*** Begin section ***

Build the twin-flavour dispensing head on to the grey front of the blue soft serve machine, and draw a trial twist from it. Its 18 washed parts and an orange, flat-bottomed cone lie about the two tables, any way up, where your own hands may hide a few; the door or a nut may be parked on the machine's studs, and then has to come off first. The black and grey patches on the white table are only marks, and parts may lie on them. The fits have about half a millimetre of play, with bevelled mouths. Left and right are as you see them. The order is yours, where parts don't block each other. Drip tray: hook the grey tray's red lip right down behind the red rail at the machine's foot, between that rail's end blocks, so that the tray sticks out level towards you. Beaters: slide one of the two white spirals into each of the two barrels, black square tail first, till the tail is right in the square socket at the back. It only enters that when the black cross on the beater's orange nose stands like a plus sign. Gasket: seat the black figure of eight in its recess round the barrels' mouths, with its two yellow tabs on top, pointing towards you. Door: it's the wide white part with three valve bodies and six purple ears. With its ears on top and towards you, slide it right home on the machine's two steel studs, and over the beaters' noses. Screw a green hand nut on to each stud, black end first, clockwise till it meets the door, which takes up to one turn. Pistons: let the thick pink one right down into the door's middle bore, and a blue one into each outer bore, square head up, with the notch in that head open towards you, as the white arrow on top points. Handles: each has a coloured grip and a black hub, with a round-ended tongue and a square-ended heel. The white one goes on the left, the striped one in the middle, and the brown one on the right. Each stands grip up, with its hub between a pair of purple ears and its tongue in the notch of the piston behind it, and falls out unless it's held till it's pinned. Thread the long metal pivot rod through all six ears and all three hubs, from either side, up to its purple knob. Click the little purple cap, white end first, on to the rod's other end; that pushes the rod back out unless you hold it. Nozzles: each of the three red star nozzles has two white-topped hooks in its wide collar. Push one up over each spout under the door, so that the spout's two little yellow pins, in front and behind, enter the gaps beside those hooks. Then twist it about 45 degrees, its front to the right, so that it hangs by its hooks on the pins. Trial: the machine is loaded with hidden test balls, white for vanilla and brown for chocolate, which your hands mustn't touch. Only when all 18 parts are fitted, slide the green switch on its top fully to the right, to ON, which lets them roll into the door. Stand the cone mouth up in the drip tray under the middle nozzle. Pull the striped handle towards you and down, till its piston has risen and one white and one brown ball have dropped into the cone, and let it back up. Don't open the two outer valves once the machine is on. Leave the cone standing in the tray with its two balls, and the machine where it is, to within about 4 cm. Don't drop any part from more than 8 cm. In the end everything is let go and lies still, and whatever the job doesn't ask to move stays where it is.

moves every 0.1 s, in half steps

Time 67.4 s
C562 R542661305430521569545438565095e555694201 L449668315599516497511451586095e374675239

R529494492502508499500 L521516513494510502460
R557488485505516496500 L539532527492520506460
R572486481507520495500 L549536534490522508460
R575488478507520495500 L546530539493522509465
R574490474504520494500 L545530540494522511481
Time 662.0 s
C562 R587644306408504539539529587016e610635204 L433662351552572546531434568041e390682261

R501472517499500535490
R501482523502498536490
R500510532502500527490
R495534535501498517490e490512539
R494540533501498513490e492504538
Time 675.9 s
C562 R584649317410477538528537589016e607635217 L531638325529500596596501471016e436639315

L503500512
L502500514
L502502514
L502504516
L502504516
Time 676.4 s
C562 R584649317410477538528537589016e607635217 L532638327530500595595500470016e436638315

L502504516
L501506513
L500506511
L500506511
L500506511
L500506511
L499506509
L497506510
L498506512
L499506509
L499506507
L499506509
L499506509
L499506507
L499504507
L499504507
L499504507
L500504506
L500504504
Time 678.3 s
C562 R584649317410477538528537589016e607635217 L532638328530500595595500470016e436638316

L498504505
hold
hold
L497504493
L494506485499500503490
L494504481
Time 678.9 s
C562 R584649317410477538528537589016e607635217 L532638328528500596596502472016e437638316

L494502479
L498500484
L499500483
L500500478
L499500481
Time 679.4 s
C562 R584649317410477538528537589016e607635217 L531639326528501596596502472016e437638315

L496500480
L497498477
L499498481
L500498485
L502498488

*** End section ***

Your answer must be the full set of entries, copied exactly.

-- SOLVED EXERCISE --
Build the twin-flavour dispensing head on to the grey front of the blue soft serve machine, and draw a trial twist from it. Its 18 washed parts and an orange, flat-bottomed cone lie about the two tables, any way up, where your own hands may hide a few; the door or a nut may be parked on the machine's studs, and then has to come off first. The black and grey patches on the white table are only marks, and parts may lie on them. The fits have about half a millimetre of play, with bevelled mouths. Left and right are as you see them. The order is yours, where parts don't block each other. Drip tray: hook the grey tray's red lip right down behind the red rail at the machine's foot, between that rail's end blocks, so that the tray sticks out level towards you. Beaters: slide one of the two white spirals into each of the two barrels, black square tail first, till the tail is right in the square socket at the back. It only enters that when the black cross on the beater's orange nose stands like a plus sign. Gasket: seat the black figure of eight in its recess round the barrels' mouths, with its two yellow tabs on top, pointing towards you. Door: it's the wide white part with three valve bodies and six purple ears. With its ears on top and towards you, slide it right home on the machine's two steel studs, and over the beaters' noses. Screw a green hand nut on to each stud, black end first, clockwise till it meets the door, which takes up to one turn. Pistons: let the thick pink one right down into the door's middle bore, and a blue one into each outer bore, square head up, with the notch in that head open towards you, as the white arrow on top points. Handles: each has a coloured grip and a black hub, with a round-ended tongue and a square-ended heel. The white one goes on the left, the striped one in the middle, and the brown one on the right. Each stands grip up, with its hub between a pair of purple ears and its tongue in the notch of the piston behind it, and falls out unless it's held till it's pinned. Thread the long metal pivot rod through all six ears and all three hubs, from either side, up to its purple knob. Click the little purple cap, white end first, on to the rod's other end; that pushes the rod back out unless you hold it. Nozzles: each of the three red star nozzles has two white-topped hooks in its wide collar. Push one up over each spout under the door, so that the spout's two little yellow pins, in front and behind, enter the gaps beside those hooks. Then twist it about 45 degrees, its front to the right, so that it hangs by its hooks on the pins. Trial: the machine is loaded with hidden test balls, white for vanilla and brown for chocolate, which your hands mustn't touch. Only when all 18 parts are fitted, slide the green switch on its top fully to the right, to ON, which lets them roll into the door. Stand the cone mouth up in the drip tray under the middle nozzle. Pull the striped handle towards you and down, till its piston has risen and one white and one brown ball have dropped into the cone, and let it back up. Don't open the two outer valves once the machine is on. Leave the cone standing in the tray with its two balls, and the machine where it is, to within about 4 cm. Don't drop any part from more than 8 cm. In the end everything is let go and lies still, and whatever the job doesn't ask to move stays where it is.

moves every 0.1 s, in half steps

Time 67.4 s
C562 R542661305430521569545438565095e555694201 L449668315599516497511451586095e374675239

R529494492502508499500 L521516513494510502460
R557488485505516496500 L539532527492520506460
R572486481507520495500 L549536534490522508460
R575488478507520495500 L546530539493522509465
R574490474504520494500 L545530540494522511481
Time 662.0 s
C562 R587644306408504539539529587016e610635204 L433662351552572546531434568041e390682261

R501472517499500535490
R501482523502498536490
R500510532502500527490
R495534535501498517490e490512539
R494540533501498513490e492504538
Time 675.9 s
C562 R584649317410477538528537589016e607635217 L531638325529500596596501471016e436639315

L503500512
L502500514
L502502514
L502504516
L502504516
Time 676.4 s
C562 R584649317410477538528537589016e607635217 L532638327530500595595500470016e436638315

L502504516
L501506513
L500506511
L500506511
L500506511
L500506511
L499506509
L497506510
L498506512
L499506509
L499506507
L499506509
L499506509
L499506507
L499504507
L499504507
L499504507
L500504506
L500504504
Time 678.3 s
C562 R584649317410477538528537589016e607635217 L532638328530500595595500470016e436638316

L498504505
hold
hold
L497504493
L494506485499500503490
L494504481
Time 678.9 s
C562 R584649317410477538528537589016e607635217 L532638328528500596596502472016e437638316

L494502479
L498500484
L499500483
L500500478
L499500481
Time 679.4 s
C562 R584649317410477538528537589016e607635217 L531639326528501596596502472016e437638315

L496500480
L497498477
L499498481
L500498485
L502498488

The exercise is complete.